Rather than inauthentic but well-developed personas like those typically used by Prugozhin’s trolls, most accounts used to spread “Secondary Infektion” content were “single-use burners” abandoned after one post.
Researchers also found that the group was active on campaigns such as the elections in the US in 2016, France in 2017, and in Sweden in 2018. And it was part of the Russian efforts to discredit the World Anti-Doping Agency.
What made this group different from IRA and GRU is that it consistently used sophisticated techniques to cover its tracks while trying to achieve any measurable engagement.
Secondary Infektion wasn’t a static campaign and its subjects shifted over time, however, the report stresses, “Ukraine was a perennial target.”
Graphika identified nine main topics among the narratives pushed by Secondary Infection which happened to be widely present among those surfacing in the Russian propaganda outlets,
- Ukraine as a failed or unreliable state.
- U.S. and NATO aggression or interference in other countries.
- European divisions and weakness.
- Migration and Islam.
- Russia’s doping scandals in sporting competitions.
- Turkey as an aggressive, destabilizing force.
- Defending Russia and its government.
- Insulting Kremlin critics including Alexei Navalny and the Bellingcat investigative group.
The report says that Secondary Infektion stands out “for its routine use of forged documents, sometimes surprisingly poorly crafted.” None of the other actors used this tactic with such volume and persistence.
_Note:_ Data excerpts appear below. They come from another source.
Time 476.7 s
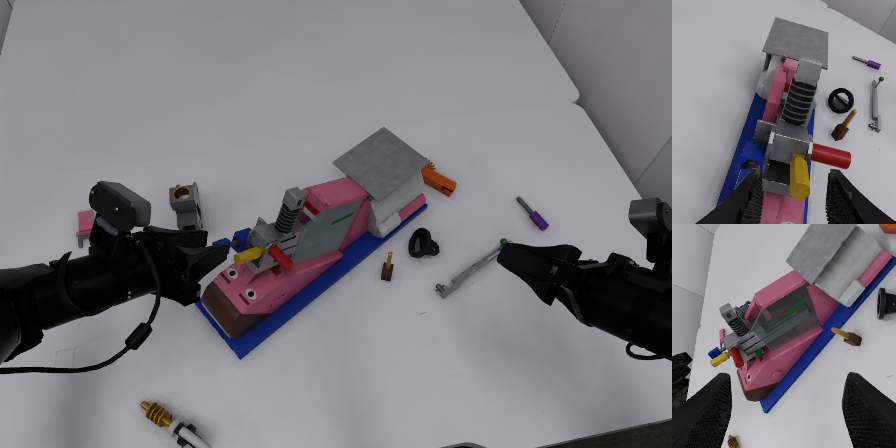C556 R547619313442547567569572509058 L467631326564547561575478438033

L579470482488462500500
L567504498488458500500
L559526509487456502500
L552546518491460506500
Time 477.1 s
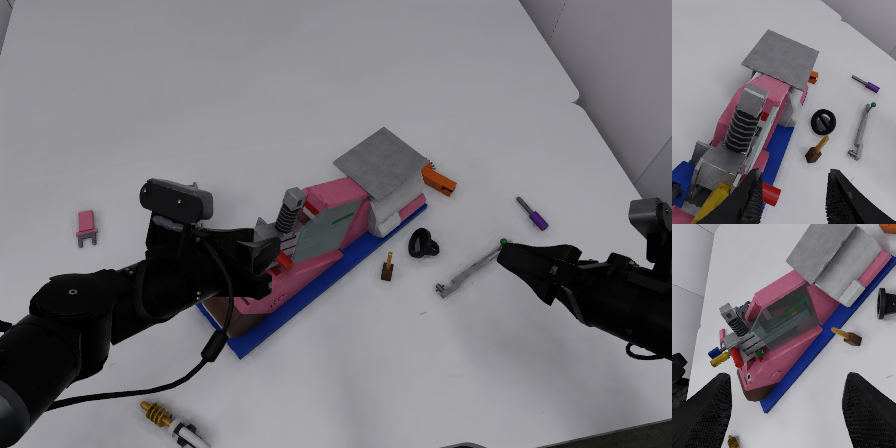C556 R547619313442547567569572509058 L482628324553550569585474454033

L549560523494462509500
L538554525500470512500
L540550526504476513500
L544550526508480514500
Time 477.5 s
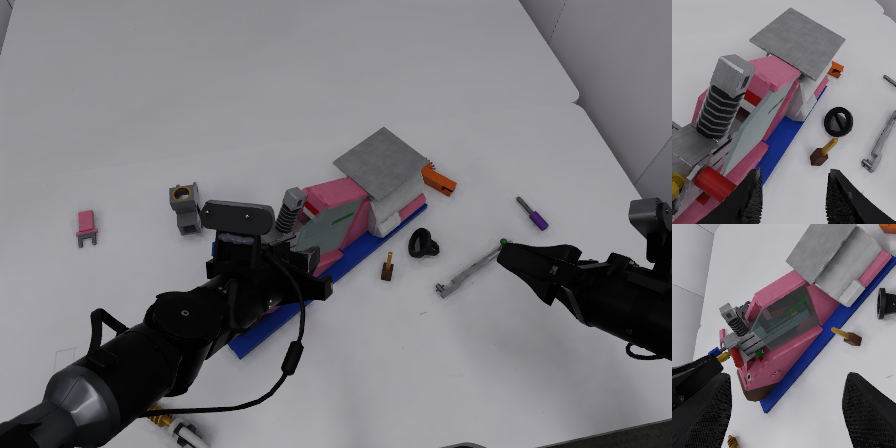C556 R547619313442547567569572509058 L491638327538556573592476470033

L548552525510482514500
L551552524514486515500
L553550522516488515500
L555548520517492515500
The researchers identified over 250 suspected forgeries that impersonated various Western leaders.
1/2 Рунетом гуляє погано сфабрикований "лист",в якому нібито прошу США допомогти перенести референдум у Нідерландах. pic.twitter.com/PkR5nBidQH
— Наталія Яресько (@n_jaresko) March 28, 2016
Tweet by Natalia Jaresko correcting the formatting of another Secondary Infektion forgery and calling out its poor English.
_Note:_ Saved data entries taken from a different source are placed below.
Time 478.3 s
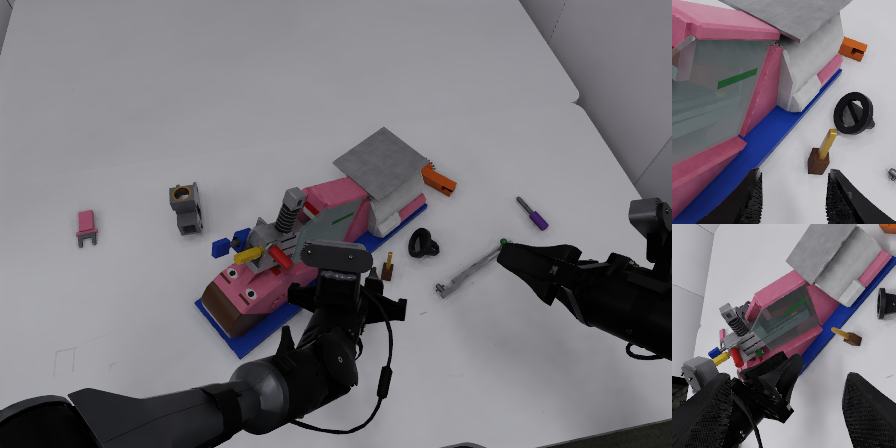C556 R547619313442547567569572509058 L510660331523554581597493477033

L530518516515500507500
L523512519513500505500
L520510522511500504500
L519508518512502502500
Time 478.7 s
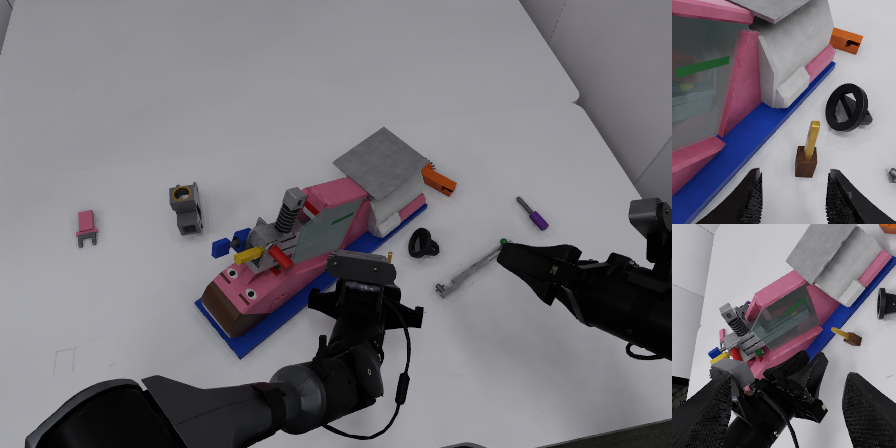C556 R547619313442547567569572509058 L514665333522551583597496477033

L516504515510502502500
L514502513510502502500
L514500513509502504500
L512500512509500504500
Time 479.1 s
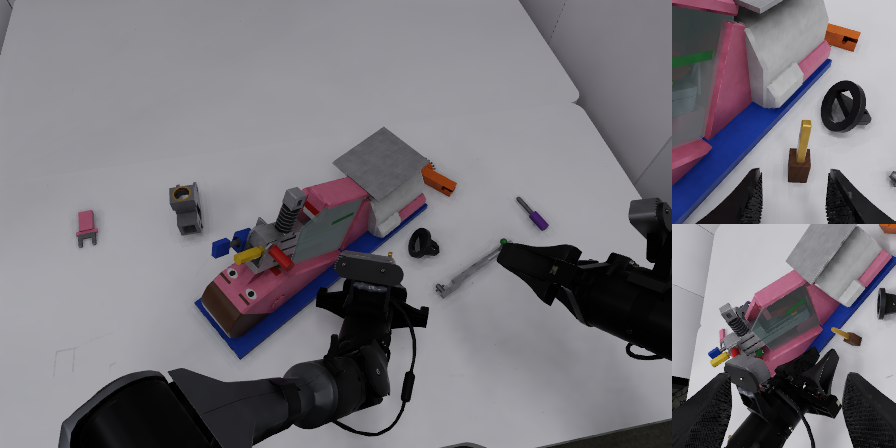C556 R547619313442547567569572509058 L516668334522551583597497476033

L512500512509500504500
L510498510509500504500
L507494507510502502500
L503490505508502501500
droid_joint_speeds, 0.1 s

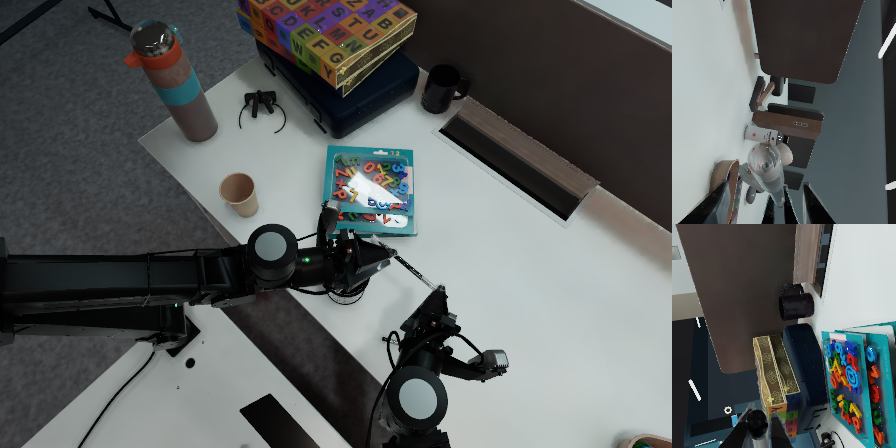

”It included fake letters, tweets and blog posts from leaders and officials including US Secretary of State Mike Pompeo, former White House Chief of Staff General John Kelly, various members of the US Senate Foreign Affairs and Intelligence Committees, representatives of the German, British, and Ukrainian governments, and former national leaders including Carl Bildt (Sweden) and Mikheil Saakashvili (Georgia),” the report reads.
Here are a few examples of forgeries mentioned in the study:
However, the report names only one effort of the campaign that really had an impact on the mainstream discussion of the countries it targeted: “the leak of apparently genuine US-UK trade documents on the eve of Britain’s general election in 2019, as exposed by [Graphika] in November 2019.”
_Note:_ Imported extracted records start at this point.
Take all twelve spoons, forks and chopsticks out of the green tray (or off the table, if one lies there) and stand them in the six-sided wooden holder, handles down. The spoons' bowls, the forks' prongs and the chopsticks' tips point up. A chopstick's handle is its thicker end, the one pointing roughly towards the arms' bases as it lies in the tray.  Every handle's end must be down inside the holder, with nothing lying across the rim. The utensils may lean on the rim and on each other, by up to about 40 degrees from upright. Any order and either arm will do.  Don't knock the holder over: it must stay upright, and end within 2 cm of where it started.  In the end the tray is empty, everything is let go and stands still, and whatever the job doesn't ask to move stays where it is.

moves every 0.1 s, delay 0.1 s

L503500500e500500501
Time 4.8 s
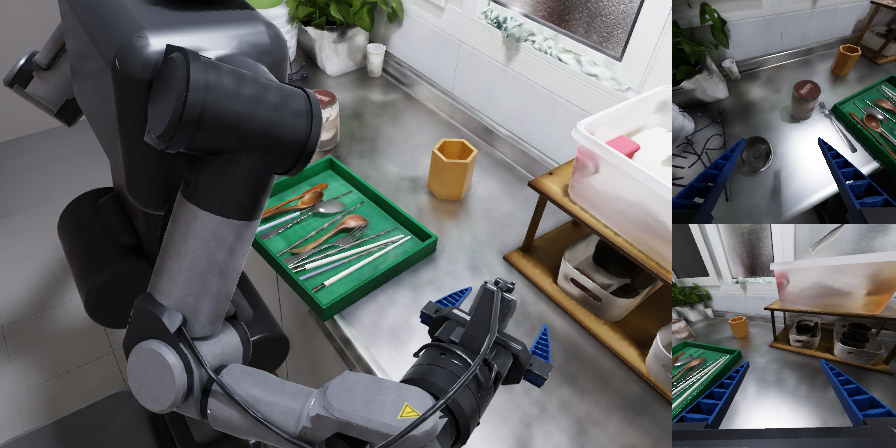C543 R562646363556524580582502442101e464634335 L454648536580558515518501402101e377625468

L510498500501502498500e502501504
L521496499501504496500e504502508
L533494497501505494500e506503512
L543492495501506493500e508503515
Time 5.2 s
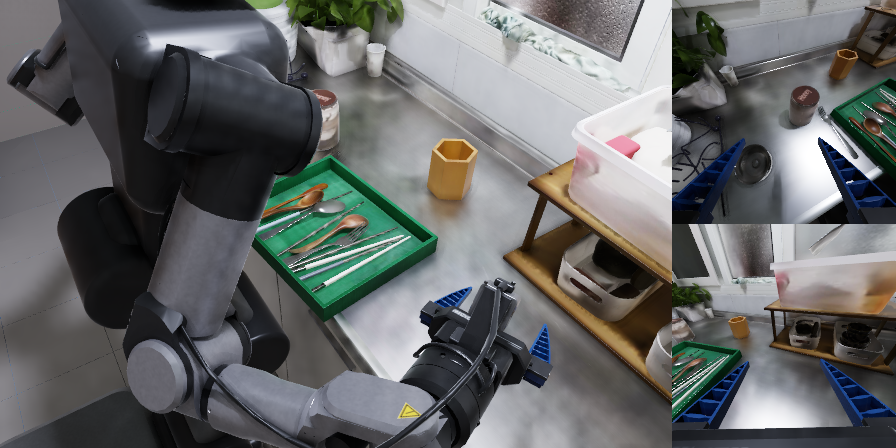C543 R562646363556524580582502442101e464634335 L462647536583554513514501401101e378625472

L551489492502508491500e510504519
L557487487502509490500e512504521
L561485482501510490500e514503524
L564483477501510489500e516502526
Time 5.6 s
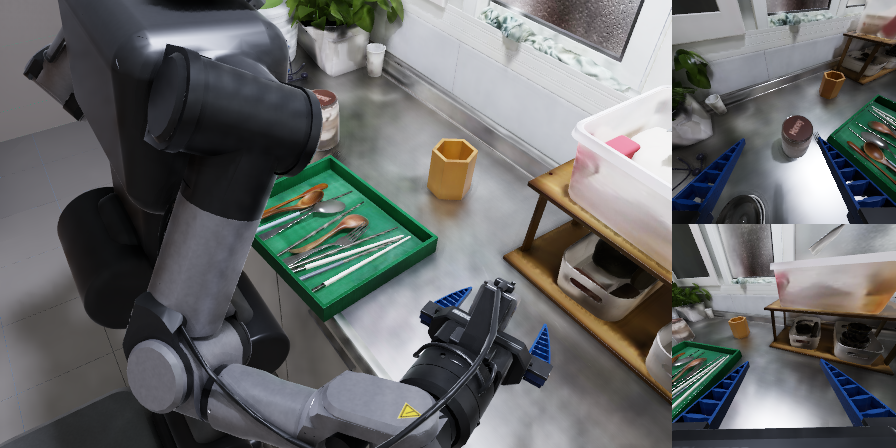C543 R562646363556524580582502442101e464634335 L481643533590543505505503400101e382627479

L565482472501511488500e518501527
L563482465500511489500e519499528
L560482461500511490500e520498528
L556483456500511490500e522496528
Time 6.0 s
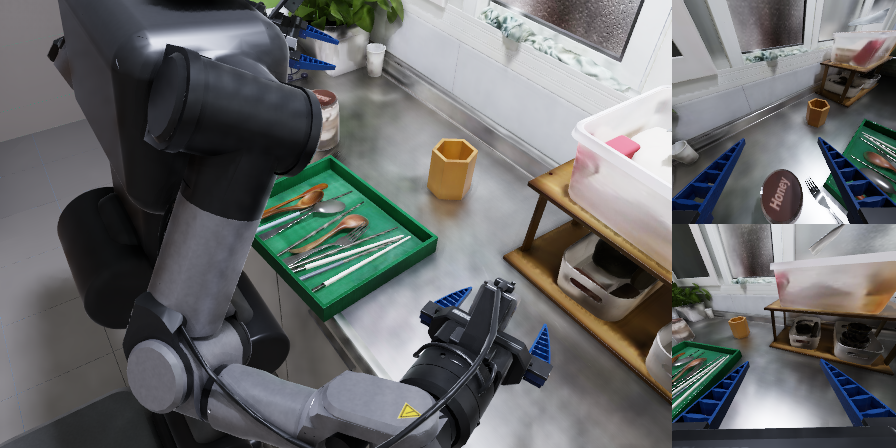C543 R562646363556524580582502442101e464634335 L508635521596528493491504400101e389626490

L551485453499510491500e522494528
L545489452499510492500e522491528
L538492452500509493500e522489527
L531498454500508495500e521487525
The researchers didn’t find a confirmed attribution of Secondary Infektion to a specific group which poses a number of unanswered questions about the identity, goals, capabilities of the threat actor behind the operation.
However, the more general attribution to the Russian origin of Secondary Infection has multiple indicators “both technical and contextual.” For example, Facebook first attributed a set of accounts to Russian actors in May 2019, so did Reddit in the case of the US-UK trade leaks.
The initial target of the operation at its very beginning was the Russian opposition, then it shifted focus to Ukraine just when Russia invaded Crimea and unleashed war in the Donbas.
“The content of the campaigns closely mapped Russian preoccupations. The most striking example is the way that Secondary Infektion suddenly began attacking Turkey after Turkey shot down a Russian jet: the downing happened on November 25, 2015, and Secondary Infektion’s first attack on Turkey came just one week later, on December 1,” the report reads.
Other topics also matched Kremlin’s narratives as well.
More clues came from the use of language with specific errors characteristic of Russian native speakers that would be insufficient for attribution alone, but can be viewed as a point of corroboration. Among the typical erors the report mentions,
“…difficulties with the use of “a” and “the,” as in the phrase “first the Europe, then the world,” difficulties with the word order in questions, as in “Why the truth is concealed?“, and difficulties with the possessive genitive, as in “3.15 million Germany’s new citizens.”